"Terseness in XML markup is of minimal importance"

Fri Jan 27 09:52:05 CET 2006

Well here's a laugh, just in from the python list

"Just want to check which xml parser you guys have found to be the
quickest. I have xml documents with 250 000 records or more and the
processing of these documents are taking way to long. The validation is
the main problem. Any module names, non validating would be find to,
would help a lot."

I agree that people doing really big xml files are doing foolish
things, but actually...
there is a market there, a very real niche market:

http://www.datapower.com/products/xa35.html

datapower was recently bought by IBM weren't they. hmm.

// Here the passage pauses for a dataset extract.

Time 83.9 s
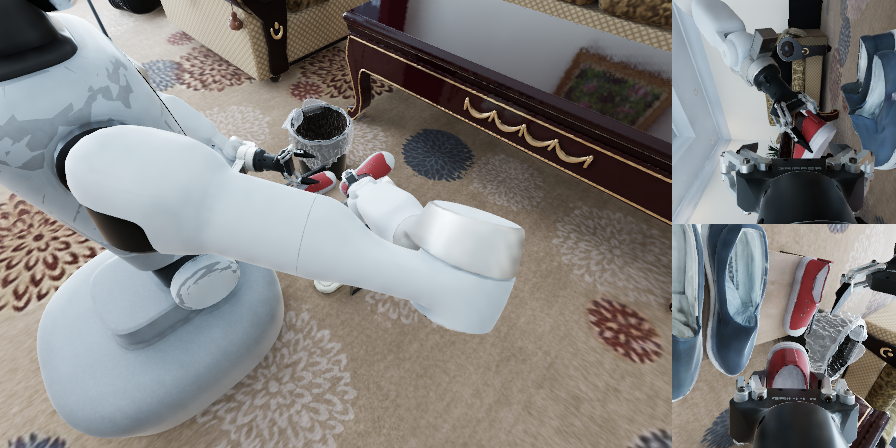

On 1/26/06, David Hopwood <david.nospam.hopwood@REDACTED> wrote:
> Joe Armstrong (AL/EAB) wrote:
> > This is pure lunacy - design goals 10 in
> > http://www.w3.org/TR/2003/PER-xml-20031030/
> > says:
> >
> >      " 10. Terseness in XML markup is of minimal importance. "
> >
> >   But terseness of expression *is* important if you have lots of data,
> > this implies
> > that you should not use XML when there is lots of data.
> >
> >   Using XML for voluminous data is a sure sign of bad design
> >
> >   << in another project I pumped into, XML was being used to represent
> >      a quantity that had three discrete states.
> >
> >      THREE STATES CAN BE REPRESENTED IN TWO BITS
> >
> >      But they chose XML - the declaration of a single state look about
> >      190 Bytes - and they had *lots* of records, which they stored in a
> > big data base.
> >
> >      Now the data base was slow, so they bought more memory, it was
> > still slow,
> >      so they wanted to go distributed - so they asked me since "Joe
> > knows something about
> >      distributed programming" >>
> >
> >    Mindless use of XML is sure sign of excruciatingly bad design.
> >    >>
> >
> >    Idea - grade moderately difficult - XML should compress very nicely -
> > since the same tags get repeated over and over again, thus in LZSS
> > compression duplicated tags will appear as pointers.
>
> Duplicated byte strings will appear as pointers, but these will usually
> not start and end at boundaries of duplicated tags.
>
> In general I think this *kind* of idea for how to work around problems
> with XML (for example) by making things even more complicated, is part of
> the problem. Why can't we just point and laugh at the silly people who are
> designing systems that use 300+ MByte XML files?
>
> --
> David Hopwood <david.nospam.hopwood@REDACTED>
>
>